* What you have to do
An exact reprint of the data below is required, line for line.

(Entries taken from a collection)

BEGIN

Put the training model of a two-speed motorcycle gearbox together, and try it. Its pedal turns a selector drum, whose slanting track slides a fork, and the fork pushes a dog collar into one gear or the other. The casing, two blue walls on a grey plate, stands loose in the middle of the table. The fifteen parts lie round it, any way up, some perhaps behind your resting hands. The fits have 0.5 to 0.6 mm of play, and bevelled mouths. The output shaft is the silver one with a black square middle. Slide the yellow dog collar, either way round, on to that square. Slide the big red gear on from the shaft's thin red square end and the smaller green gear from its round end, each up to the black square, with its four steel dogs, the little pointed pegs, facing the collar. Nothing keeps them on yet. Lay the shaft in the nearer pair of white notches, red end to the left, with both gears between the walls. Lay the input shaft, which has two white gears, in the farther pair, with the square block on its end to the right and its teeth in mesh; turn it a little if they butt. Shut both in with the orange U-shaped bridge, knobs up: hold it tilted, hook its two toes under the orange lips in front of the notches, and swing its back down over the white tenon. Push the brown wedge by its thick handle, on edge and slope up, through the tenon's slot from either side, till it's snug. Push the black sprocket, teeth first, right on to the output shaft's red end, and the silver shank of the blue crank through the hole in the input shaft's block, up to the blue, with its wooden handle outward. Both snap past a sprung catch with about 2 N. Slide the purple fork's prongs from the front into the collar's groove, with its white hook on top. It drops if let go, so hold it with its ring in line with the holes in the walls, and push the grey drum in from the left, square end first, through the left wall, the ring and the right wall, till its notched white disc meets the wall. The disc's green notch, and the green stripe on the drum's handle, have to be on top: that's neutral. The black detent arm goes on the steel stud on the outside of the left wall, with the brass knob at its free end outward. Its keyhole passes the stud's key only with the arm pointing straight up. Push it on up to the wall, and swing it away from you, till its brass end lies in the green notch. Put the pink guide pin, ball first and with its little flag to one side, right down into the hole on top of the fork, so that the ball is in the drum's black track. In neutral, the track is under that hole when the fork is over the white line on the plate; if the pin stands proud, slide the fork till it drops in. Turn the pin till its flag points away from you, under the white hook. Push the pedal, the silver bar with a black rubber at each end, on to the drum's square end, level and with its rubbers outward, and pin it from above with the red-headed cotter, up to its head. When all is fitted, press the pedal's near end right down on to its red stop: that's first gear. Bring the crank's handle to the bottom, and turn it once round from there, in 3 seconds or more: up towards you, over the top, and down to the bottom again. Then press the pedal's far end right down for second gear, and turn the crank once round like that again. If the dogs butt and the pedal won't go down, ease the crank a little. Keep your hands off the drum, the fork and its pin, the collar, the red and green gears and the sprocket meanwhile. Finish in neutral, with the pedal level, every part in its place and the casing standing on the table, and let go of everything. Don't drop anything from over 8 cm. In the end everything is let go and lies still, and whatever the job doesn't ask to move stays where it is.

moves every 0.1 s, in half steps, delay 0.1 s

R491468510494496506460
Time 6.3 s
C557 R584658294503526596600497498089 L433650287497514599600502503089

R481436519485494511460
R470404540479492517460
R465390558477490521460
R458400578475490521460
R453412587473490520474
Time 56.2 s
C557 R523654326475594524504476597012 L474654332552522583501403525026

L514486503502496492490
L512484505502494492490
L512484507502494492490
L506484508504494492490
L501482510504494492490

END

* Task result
Put the training model of a two-speed motorcycle gearbox together, and try it. Its pedal turns a selector drum, whose slanting track slides a fork, and the fork pushes a dog collar into one gear or the other. The casing, two blue walls on a grey plate, stands loose in the middle of the table. The fifteen parts lie round it, any way up, some perhaps behind your resting hands. The fits have 0.5 to 0.6 mm of play, and bevelled mouths. The output shaft is the silver one with a black square middle. Slide the yellow dog collar, either way round, on to that square. Slide the big red gear on from the shaft's thin red square end and the smaller green gear from its round end, each up to the black square, with its four steel dogs, the little pointed pegs, facing the collar. Nothing keeps them on yet. Lay the shaft in the nearer pair of white notches, red end to the left, with both gears between the walls. Lay the input shaft, which has two white gears, in the farther pair, with the square block on its end to the right and its teeth in mesh; turn it a little if they butt. Shut both in with the orange U-shaped bridge, knobs up: hold it tilted, hook its two toes under the orange lips in front of the notches, and swing its back down over the white tenon. Push the brown wedge by its thick handle, on edge and slope up, through the tenon's slot from either side, till it's snug. Push the black sprocket, teeth first, right on to the output shaft's red end, and the silver shank of the blue crank through the hole in the input shaft's block, up to the blue, with its wooden handle outward. Both snap past a sprung catch with about 2 N. Slide the purple fork's prongs from the front into the collar's groove, with its white hook on top. It drops if let go, so hold it with its ring in line with the holes in the walls, and push the grey drum in from the left, square end first, through the left wall, the ring and the right wall, till its notched white disc meets the wall. The disc's green notch, and the green stripe on the drum's handle, have to be on top: that's neutral. The black detent arm goes on the steel stud on the outside of the left wall, with the brass knob at its free end outward. Its keyhole passes the stud's key only with the arm pointing straight up. Push it on up to the wall, and swing it away from you, till its brass end lies in the green notch. Put the pink guide pin, ball first and with its little flag to one side, right down into the hole on top of the fork, so that the ball is in the drum's black track. In neutral, the track is under that hole when the fork is over the white line on the plate; if the pin stands proud, slide the fork till it drops in. Turn the pin till its flag points away from you, under the white hook. Push the pedal, the silver bar with a black rubber at each end, on to the drum's square end, level and with its rubbers outward, and pin it from above with the red-headed cotter, up to its head. When all is fitted, press the pedal's near end right down on to its red stop: that's first gear. Bring the crank's handle to the bottom, and turn it once round from there, in 3 seconds or more: up towards you, over the top, and down to the bottom again. Then press the pedal's far end right down for second gear, and turn the crank once round like that again. If the dogs butt and the pedal won't go down, ease the crank a little. Keep your hands off the drum, the fork and its pin, the collar, the red and green gears and the sprocket meanwhile. Finish in neutral, with the pedal level, every part in its place and the casing standing on the table, and let go of everything. Don't drop anything from over 8 cm. In the end everything is let go and lies still, and whatever the job doesn't ask to move stays where it is.

moves every 0.1 s, in half steps, delay 0.1 s

R491468510494496506460
Time 6.3 s
C557 R584658294503526596600497498089 L433650287497514599600502503089

R481436519485494511460
R470404540479492517460
R465390558477490521460
R458400578475490521460
R453412587473490520474
Time 56.2 s
C557 R523654326475594524504476597012 L474654332552522583501403525026

L514486503502496492490
L512484505502494492490
L512484507502494492490
L506484508504494492490
L501482510504494492490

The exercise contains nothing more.